Шевалье насторожился.
- Вы где-нибудь видели мышеловку, в которой кормят фазанами? – продолжил со смехом граф, выдержав томительную паузу.
- Из каждого правила есть исключения! - теперь уже Бобриньяк улыбнулся, впрочем, слегка натянуто.
- Ну, так вот, – резко посерьезнел граф. – Перейдем к делу. Сперва закончим с приятными, - он подал шевалье перстень. – Герцог Энгиенский жалует вас подарком, с наилучшими пожеланиями.
- Я польщен, – дар перекочевал под потрепанный колет шевалье, а граф одобрительно кивнул, отметив, что Бобриньяк не спешил надеть приметную вещицу. – И снова вспоминаю о сыре…
- Верно, делаете, шевалье, - очень серьезно согласился граф и с неожиданной откровенностью сообщил, понизив голос почти до шепота. - Наш герцог устал быть только принцем…
- Даже так? - Антуан чертыхнулся в мыслях, но совершенно не удивился. Все к тому шло. Умному достаточно. Предательство и коварство у жабоедов в крови, куда там до них татарам и туркам. – Я весь внимание.
Пару мгновений д’Арманьяк молча сверлил его взглядом, чуть прищурившись, словно надеялся достать до самой души. Затем продолжил, так же негромко и веско:
- Видите ли, мой верный шевалье. На пути у него – наш музыкант и балерун, которому слепое Провидение подарило корону благословенной Франции, – граф нервно плеснул вина в бокал. Разговор определенно давался ему нелегко, несмотря на выдержку и привычку вести дела тайные да темные. Впрочем, пить не стал, со стуком поставив бокал на стол так, что вино плеснуло через край и расплылось на скатерти как пятно крови.
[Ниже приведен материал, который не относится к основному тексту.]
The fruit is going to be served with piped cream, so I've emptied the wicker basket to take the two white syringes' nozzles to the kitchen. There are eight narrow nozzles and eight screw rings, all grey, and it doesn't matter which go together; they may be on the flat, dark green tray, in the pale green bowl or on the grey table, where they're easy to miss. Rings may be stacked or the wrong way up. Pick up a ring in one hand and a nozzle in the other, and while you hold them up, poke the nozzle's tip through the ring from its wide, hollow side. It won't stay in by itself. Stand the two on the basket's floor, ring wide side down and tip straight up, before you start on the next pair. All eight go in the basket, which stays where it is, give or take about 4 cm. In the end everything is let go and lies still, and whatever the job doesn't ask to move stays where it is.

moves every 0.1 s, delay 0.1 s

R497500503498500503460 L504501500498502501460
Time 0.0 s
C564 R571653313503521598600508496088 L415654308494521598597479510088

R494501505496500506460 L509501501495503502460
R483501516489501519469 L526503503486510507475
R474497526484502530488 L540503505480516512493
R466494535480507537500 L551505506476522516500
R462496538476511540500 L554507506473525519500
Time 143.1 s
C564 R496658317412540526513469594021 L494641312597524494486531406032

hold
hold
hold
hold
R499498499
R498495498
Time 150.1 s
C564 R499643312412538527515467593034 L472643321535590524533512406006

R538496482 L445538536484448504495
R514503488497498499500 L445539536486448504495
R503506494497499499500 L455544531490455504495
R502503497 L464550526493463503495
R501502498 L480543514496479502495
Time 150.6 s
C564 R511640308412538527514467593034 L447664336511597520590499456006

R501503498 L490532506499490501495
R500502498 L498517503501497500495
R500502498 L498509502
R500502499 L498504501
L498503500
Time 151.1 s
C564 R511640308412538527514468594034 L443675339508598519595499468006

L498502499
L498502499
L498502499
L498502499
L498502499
- Граф… - Бобриньяк решил слегка подтолкнуть собеседника.
- Вот именно, всего лишь "граф", – похоже, тот истолковал замечание по-своему. – Ваш сеньор устал быть владельцем бумажного графства, а герцог обещает вернуть Арманьяк из владений короны. А вы, мой доблестный … друг, любите деньги. Не так ли?
Бобриньяк сидел молча, сохраняя на лице безразлично-постное выражение. Он отметил едва заметную заминку графа перед словом "друг". Видать, сильно прижало благородного, если к звону монет приходится добавлять вымученное "дружбовство".
- Думаю, вам понятна суть моего предложения, - внешне безразлично закончил д’Арманьяк. – Безусловно, вы вправе отказаться. Я даже не сочту это обидой, ведь в случае неудачи нас ждет Гревская площадь, откуда отправляются в лучший мир неудачливые преступники.
- А удачливые? – лаконично спросил шевалье.
- А удачливые преступники таковыми не являются, - улыбнулся тонкими бледными губами граф. – Они становятся достойными и зажиточными членами общества, а в конце долгой жизни умирают в своих постелях, окруженные любящими и почтительными домочадцами.
- Почему я? – прямо спросил шевалье.
- Обычные методы плохо годятся, - столь же прямо ответил граф. – Яд, кинжал - все это привычно и может быть расследовано. Здесь нужно, чтобы следы обрывались, вели в никуда, в бездну, куда не решится заглянуть самый дотошный следователь.
Бобриньяк задумался. Главное было сказано, теперь предстояло выбирать. Причем каждый из выбранных путей мог привести к печальному концу. Согласие вовлекало в темную интригу с государственной изменой высшей пробы, за которою можно расплатиться на колесе палача при неудаче… Или кинжалом в бок при удаче – сильные мира сего не любят лишних свидетелей их тайных дел. Несогласие – в общем, то же самое, поскольку даже если предприятие увенчается успехом, графу не нужен язык, способный где-нибудь повторить тайные и преступные слова.